Hawaii has been largely successful in preventing snakes from entering the island paradise over the years and avoiding the grave danger they present to tropical birds, colorful plants and the vibrant environment that draws millions of tourists to the state each year.
But the recent capture of escaped pet snakes — illegal in Hawaii — and the infestation of Guam by brown tree snakes, which could easily make it here via cargo ship, have alarmed wildlife and agriculture officials.Without any natural predators, authorities say it wouldn’t take much for snakes to take root and multiply, potentially killing off endangered birds and flowers that make the islands special. Hawaii, home to more endangered species per square mile than anywhere else in the world, could potentially face the same fate as Guam, where brown tree snakes overran the island following World War II and wiped most birds from the skies.
“It has a high potential to be devastating to Hawaii,” said Earl Campbell, assistant field supervisor for the Pacific Islands Fish and Wildlife Office within the U.S. Fish and Wildlife Service. “I would look at Guam as the template for what could happen in a range of tropical Pacific Islands that have no snakes.”
Hawaii is so serious about keeping snakes out that the fine for possessing an illegal animal can reach $200,000 and up to three years in prison. But snake owners are granted amnesty if they willingly turn their pets over.
Residents who unlawfully keep snakes as pets create a giant risk when the reptiles escape or are released into the wild.

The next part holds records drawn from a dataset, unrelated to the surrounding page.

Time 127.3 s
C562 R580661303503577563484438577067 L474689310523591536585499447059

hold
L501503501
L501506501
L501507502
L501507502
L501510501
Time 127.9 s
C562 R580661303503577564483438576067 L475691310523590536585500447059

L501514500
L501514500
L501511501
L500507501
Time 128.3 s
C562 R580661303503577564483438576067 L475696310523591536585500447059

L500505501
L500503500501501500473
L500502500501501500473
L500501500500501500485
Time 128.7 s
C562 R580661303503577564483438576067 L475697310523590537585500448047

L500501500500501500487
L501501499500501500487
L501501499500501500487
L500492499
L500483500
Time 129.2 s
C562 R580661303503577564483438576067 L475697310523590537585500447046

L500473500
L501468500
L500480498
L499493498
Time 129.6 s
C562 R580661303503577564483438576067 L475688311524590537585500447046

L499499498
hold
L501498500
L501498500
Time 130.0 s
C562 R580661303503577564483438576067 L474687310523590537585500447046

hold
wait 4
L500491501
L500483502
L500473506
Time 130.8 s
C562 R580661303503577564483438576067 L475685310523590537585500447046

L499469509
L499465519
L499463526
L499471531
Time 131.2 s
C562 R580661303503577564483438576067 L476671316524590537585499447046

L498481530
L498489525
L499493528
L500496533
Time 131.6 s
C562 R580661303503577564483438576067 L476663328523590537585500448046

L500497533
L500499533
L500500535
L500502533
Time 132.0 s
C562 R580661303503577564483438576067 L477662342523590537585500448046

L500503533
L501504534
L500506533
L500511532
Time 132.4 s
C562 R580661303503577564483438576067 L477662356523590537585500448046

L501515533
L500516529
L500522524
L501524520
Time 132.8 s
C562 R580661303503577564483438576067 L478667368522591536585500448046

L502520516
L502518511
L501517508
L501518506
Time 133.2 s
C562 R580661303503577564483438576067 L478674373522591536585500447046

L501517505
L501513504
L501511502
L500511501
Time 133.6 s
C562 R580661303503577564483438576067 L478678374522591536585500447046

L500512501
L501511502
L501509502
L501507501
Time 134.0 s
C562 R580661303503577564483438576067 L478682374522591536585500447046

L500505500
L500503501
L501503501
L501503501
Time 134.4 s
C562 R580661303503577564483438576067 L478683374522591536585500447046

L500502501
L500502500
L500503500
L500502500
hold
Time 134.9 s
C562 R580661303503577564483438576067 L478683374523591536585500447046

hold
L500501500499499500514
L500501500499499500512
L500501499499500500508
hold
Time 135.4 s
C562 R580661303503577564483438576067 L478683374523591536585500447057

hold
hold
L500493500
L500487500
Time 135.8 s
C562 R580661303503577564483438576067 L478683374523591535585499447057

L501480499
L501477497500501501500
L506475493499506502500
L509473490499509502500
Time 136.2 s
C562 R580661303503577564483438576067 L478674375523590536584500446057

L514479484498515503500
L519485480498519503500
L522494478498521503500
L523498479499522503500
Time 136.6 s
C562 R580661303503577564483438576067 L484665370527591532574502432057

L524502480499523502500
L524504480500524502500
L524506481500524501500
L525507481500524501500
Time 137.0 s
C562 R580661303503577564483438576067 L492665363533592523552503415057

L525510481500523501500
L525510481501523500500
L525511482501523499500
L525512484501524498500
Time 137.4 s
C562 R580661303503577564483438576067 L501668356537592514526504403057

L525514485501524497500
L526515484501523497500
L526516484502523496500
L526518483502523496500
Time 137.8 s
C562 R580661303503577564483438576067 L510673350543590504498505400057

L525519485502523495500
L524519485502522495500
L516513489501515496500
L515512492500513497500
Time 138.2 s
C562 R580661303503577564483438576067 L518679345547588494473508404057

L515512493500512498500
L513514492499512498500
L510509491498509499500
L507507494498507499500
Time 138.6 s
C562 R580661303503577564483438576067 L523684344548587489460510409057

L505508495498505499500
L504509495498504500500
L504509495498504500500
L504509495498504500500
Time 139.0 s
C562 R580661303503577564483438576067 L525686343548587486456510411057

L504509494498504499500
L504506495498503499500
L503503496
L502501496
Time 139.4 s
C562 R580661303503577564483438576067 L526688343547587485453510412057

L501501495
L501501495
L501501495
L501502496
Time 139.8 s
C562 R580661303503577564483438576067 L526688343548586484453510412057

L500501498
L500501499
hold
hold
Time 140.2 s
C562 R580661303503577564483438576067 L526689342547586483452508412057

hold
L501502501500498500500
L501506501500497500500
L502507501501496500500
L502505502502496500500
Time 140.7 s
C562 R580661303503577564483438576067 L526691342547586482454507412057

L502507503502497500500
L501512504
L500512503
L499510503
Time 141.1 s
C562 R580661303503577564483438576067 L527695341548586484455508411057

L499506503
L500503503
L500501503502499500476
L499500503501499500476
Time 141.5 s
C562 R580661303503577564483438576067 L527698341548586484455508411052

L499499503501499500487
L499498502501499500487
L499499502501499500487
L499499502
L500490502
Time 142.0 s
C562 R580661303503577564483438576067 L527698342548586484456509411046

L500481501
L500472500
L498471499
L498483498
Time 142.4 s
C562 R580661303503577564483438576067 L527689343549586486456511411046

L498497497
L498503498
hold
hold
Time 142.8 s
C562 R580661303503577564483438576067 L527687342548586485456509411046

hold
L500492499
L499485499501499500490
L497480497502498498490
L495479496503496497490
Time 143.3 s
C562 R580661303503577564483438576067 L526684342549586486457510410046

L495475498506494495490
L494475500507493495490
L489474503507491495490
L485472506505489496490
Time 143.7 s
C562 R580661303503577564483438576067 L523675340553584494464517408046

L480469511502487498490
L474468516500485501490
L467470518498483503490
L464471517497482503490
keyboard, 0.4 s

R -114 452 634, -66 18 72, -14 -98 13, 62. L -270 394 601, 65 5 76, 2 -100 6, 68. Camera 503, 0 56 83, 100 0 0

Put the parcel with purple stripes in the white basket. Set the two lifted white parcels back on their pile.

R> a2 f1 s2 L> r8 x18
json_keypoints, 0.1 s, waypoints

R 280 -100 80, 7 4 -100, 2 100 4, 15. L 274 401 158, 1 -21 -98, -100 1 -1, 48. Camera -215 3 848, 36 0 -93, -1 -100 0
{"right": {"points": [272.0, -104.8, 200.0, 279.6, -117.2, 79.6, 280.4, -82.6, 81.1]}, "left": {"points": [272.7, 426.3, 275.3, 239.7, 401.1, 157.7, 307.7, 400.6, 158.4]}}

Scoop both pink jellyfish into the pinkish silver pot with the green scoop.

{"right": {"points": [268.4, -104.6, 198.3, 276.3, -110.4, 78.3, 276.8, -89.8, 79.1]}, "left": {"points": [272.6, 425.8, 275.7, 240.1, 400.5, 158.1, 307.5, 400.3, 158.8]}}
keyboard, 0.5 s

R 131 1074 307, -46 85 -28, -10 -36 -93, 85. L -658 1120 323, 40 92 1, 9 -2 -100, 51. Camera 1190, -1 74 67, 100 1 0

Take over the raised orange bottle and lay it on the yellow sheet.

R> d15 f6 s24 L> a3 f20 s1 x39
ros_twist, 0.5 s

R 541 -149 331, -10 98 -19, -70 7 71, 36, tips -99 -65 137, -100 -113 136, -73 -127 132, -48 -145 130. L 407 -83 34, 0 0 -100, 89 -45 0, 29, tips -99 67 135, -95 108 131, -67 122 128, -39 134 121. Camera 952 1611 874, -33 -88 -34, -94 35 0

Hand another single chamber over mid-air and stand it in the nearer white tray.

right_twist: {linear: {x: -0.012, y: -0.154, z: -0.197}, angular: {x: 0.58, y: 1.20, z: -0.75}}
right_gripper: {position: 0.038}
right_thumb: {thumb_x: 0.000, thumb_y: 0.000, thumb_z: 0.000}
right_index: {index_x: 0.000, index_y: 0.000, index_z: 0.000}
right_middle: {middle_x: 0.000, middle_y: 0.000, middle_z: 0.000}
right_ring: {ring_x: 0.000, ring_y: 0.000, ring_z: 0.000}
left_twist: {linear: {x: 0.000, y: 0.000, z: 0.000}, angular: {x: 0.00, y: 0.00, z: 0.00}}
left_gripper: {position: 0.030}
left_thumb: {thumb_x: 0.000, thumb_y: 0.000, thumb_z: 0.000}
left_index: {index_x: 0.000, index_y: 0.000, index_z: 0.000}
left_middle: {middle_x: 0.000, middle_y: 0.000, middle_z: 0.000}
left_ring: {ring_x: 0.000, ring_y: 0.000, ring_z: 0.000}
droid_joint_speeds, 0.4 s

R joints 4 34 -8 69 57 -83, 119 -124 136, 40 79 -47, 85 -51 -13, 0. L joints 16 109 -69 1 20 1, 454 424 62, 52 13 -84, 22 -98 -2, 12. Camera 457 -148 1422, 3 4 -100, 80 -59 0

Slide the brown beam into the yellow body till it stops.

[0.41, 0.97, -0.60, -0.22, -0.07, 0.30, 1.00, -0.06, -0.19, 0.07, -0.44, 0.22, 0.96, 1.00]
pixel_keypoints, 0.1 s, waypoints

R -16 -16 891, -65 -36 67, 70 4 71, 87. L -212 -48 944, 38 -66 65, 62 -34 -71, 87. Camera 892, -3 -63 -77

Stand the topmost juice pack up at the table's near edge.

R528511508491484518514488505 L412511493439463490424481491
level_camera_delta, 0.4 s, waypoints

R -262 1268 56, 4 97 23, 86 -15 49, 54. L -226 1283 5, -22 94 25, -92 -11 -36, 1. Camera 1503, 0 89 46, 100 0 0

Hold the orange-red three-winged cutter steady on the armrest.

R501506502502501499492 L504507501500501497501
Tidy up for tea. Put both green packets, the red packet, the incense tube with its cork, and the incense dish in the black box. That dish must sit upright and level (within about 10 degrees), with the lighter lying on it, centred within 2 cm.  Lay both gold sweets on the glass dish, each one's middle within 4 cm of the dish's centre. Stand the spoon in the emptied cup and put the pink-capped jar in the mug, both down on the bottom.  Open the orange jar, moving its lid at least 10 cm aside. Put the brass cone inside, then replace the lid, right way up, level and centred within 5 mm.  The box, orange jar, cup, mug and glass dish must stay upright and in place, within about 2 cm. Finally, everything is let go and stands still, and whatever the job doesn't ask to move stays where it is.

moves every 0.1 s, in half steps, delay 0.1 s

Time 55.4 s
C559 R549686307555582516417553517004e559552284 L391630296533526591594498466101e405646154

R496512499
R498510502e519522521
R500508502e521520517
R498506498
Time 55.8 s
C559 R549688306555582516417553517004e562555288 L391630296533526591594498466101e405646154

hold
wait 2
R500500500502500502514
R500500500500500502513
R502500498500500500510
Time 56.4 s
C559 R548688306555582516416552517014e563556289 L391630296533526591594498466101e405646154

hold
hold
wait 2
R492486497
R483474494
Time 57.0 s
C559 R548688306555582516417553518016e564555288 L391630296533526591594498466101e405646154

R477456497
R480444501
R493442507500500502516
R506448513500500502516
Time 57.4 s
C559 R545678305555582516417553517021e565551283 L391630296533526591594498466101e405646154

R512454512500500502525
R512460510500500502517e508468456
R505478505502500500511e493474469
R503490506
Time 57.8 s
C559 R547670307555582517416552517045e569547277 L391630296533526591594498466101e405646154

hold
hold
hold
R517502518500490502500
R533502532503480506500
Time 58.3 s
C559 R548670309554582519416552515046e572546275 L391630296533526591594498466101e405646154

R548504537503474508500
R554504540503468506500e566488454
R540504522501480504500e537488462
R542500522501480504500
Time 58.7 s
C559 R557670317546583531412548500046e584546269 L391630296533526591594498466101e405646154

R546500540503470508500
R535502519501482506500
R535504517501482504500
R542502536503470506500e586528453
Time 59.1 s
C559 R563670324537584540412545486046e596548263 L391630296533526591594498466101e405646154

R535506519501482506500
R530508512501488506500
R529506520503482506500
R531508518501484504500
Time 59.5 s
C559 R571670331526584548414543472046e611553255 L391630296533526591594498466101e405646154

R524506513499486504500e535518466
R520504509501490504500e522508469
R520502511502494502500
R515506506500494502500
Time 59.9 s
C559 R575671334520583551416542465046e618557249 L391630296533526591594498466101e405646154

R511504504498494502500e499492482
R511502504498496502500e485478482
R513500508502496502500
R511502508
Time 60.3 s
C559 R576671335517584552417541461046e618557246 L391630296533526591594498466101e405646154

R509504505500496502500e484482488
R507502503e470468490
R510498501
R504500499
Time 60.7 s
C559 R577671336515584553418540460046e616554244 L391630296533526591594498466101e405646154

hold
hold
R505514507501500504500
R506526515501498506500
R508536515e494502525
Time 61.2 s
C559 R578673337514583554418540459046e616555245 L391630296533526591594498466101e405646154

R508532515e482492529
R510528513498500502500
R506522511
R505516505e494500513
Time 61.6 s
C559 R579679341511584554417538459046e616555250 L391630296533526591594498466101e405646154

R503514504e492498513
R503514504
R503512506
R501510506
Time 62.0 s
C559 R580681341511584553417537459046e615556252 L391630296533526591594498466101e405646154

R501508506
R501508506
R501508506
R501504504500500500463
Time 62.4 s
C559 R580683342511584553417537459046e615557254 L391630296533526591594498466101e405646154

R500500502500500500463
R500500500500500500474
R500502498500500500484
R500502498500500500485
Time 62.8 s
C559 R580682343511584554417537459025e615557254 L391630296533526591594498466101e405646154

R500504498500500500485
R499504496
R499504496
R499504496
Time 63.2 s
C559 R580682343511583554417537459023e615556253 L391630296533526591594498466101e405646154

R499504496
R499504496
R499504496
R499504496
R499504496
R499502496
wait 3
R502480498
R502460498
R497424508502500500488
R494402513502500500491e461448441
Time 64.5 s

A 9-foot boa constrictor and 7-foot albino Burmese python were captured this month.
“No pet snake is welcome because all it’s going to take is the next earthquake, tsunami or hurricane to blow open all those enclosures and introduce to the islands all those pets that were being kept in a house,” said Fern Duvall, a wildlife biologist for the state Division of Forestry and Wildlife on Maui. “It’s really a grievous problem.”
Besides the snake pet threat, environmentalists also fear that snakes could find their way to Hawaii by hitchhiking on cargo ships, undetected by short-staffed agriculture inspectors.
If snakes nested and reproduced, it would quickly be too late to stop them and the Hawaiian islands would be changed forever, said Christy Martin, spokeswoman for the state’s Coordinating Group on Alien Pest Species.